Types of thermodynamic processes
These processes are classified according to their approach, to keep one of the variables constant, either temperature, pressure or volume. In addition, other criteria are applied, such as the exchange of energy and the modification of all its variables.
Isothermal process
Isothermal processes are all those in which the temperature of the system remains constant. This is done by working, so that the other variables (P and V) change over time.
Isobaric process
The isobaric process is one in which the pressure remains constant. Variation in temperature and volume will define its development. The volume can change freely when the temperature changes.
Isochoric processes
In isochoric processes the volume remains constant. It can also be considered as those in which the system does not generate any work (W = 0).
Basically, they are physical or chemical phenomena that are studied inside any container, whether with agitation or not.
Adiabatic process
The adiabatic process is that thermodynamic process in which there is no heat exchange from the system to the outside or in the opposite direction. Examples of this type of process are those that can be carried out in a thermos for drinks.

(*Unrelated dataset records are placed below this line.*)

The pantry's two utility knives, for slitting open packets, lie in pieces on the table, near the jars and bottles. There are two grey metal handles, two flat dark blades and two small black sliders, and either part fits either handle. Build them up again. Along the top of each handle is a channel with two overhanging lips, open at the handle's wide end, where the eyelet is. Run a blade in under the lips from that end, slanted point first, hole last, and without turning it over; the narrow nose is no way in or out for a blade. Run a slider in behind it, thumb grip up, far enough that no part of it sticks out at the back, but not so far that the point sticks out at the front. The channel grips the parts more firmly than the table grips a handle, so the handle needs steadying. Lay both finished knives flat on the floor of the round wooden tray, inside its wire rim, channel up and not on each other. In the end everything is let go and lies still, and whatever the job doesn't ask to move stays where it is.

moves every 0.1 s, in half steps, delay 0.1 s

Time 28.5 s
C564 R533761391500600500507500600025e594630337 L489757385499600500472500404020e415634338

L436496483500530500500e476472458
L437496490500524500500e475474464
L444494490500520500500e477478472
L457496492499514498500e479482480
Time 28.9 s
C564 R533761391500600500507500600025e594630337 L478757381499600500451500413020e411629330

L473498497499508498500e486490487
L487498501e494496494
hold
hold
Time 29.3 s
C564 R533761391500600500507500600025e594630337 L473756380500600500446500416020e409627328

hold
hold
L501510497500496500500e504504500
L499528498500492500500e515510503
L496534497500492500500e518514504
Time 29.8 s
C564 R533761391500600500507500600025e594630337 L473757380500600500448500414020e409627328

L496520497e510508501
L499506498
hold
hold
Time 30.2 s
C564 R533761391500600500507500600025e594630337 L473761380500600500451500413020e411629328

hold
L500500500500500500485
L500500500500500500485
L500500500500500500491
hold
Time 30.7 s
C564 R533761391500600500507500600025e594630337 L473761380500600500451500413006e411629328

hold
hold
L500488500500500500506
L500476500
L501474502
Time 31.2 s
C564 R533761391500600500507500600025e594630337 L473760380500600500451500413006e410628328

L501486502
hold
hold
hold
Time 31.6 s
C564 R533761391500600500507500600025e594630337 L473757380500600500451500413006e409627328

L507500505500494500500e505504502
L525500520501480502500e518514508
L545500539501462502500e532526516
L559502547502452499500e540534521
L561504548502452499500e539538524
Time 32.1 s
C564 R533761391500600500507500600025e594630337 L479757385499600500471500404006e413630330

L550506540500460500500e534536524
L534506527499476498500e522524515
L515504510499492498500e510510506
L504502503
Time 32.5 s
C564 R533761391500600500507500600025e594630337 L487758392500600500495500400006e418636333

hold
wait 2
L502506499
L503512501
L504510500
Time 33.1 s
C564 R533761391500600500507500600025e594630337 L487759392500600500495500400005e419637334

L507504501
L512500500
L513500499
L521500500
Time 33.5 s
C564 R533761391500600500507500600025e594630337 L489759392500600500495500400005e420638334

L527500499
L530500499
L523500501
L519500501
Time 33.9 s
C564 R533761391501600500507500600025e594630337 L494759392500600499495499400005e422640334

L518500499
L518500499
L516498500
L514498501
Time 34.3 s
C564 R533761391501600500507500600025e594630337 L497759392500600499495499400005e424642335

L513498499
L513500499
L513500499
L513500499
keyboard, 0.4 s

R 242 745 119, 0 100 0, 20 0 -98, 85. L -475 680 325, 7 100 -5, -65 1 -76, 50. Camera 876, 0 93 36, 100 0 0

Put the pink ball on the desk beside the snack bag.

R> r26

"> Loading…Examples of thermodynamic processes
- An example of the isochoric process: The volume of the gas is kept constant. When any type of temperature change occurs, it will be accompanied by a pressure change. As is the case with steam in a pressure cooker, it increases its pressure as it heats up.
- As an example of the Isothermal process: The gas temperature is kept constant. As the volume increases the pressure decreases. For example, a balloon in a vacuum making machine increases its volume as the vacuum is created.
- In relation to the adiabatic process: for example, the compression of the piston in a bicycle tire inflation pump, or the rapid decompression of the plunger of a syringe, previously compressing it with the outlet hole plugged.